Having partitioned the system into two parts, we can elucidate the nature of the transition between oxic and anoxic oceans. A small change in system parameters produces abrupt, almost discontinuous, switches in the equilibrium concentrations of oxygen and reduced substances. We link this sensitivity in the model to the functional form prescribed for the removal of reduced substances as solid phases and the functional form for microbial respiration. Allison and Martiny (2008) refer to this kind of microbial model as a “black box” with “microorganisms buried within equation structure as kinetic constants and response functions”. Our analysis highlights the need to compare the predictions of such studies with those of models that explicitly incorporate microbial biomass, in order to enhance understanding of how anoxia occurs.

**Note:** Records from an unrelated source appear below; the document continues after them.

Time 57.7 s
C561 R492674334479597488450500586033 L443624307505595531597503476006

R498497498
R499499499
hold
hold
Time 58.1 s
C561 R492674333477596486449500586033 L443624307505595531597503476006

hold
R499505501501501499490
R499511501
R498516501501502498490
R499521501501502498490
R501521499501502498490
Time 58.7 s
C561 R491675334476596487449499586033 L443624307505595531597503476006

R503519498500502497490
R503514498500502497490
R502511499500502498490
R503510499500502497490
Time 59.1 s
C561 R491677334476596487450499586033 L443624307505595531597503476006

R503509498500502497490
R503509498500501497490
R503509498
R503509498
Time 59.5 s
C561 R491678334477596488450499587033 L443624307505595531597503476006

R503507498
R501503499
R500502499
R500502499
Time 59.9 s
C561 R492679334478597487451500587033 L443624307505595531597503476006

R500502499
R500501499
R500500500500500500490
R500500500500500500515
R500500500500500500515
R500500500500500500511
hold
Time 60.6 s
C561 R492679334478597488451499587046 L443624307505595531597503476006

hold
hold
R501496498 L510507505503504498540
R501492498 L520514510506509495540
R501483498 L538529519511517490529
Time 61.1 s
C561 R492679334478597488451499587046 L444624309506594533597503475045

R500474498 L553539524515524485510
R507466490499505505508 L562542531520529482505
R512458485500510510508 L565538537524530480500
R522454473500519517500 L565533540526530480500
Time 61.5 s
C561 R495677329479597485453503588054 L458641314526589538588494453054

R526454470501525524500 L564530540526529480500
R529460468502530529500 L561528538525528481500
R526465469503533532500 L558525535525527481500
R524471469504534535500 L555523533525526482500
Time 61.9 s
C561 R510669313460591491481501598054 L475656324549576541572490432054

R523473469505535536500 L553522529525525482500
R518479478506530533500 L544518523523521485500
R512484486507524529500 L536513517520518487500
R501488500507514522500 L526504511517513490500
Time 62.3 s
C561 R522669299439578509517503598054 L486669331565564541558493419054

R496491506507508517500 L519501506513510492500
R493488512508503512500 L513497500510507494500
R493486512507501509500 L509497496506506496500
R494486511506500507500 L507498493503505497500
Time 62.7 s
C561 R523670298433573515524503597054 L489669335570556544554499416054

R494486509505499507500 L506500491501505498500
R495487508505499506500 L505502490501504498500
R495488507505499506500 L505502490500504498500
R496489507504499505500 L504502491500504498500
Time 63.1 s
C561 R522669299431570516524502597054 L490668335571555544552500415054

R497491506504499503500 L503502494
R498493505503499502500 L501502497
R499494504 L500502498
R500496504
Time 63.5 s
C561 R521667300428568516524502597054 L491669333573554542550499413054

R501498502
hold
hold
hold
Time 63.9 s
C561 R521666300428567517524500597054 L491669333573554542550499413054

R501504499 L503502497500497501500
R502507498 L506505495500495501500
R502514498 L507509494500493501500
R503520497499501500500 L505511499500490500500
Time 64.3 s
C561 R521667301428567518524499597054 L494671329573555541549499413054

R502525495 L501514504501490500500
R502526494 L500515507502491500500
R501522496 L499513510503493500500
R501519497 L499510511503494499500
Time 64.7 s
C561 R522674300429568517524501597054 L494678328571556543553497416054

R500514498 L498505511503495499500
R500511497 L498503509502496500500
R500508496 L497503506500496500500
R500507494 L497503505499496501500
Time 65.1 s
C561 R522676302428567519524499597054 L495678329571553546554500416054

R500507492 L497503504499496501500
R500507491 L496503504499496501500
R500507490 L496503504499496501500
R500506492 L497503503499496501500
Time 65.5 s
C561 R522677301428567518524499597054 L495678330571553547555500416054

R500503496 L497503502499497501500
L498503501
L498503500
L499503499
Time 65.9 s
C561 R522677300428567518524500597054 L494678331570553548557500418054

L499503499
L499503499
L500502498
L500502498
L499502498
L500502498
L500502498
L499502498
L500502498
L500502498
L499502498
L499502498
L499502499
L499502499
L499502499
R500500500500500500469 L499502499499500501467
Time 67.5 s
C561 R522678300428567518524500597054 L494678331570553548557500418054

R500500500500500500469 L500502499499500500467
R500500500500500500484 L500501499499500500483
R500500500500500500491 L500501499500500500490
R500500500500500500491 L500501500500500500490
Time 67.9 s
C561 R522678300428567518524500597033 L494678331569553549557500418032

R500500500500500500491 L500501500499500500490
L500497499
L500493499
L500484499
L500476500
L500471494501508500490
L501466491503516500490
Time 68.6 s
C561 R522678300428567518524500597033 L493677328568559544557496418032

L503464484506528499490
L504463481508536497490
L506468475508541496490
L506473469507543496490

With the nature of transition to anoxia established, we sought to determine the system parameters responsible for driving such a transition. Unfortunately, due to the scope of the original model (containing 69 parameters), the critical controlling parameter defies succinct characterisation. However, by focusing on a small subset of the system parameters (i.e., mixing rate and riverine input), we demonstrated that one can accurately predict the outcome of changes in the the rate of a given process. While our focus here was on providing this kind of proof-of-concept, future work could entail analytic study of the expression (A.7) in the Appendix. In particular, one can explicitly determine whether the ocean’s oxygen status is affected by variation (or covariation) in a few parameters of interest. More generally, we suggest that this article demonstrates the viability of adopting a systematic, mathematical approach in studying the behaviour of large biogeochemical models. The deduction of parameterised steady-state concentrations and equilibration time scales, as we have presented here, is generally beyond the reach of a purely computational approach to biogeochemistry.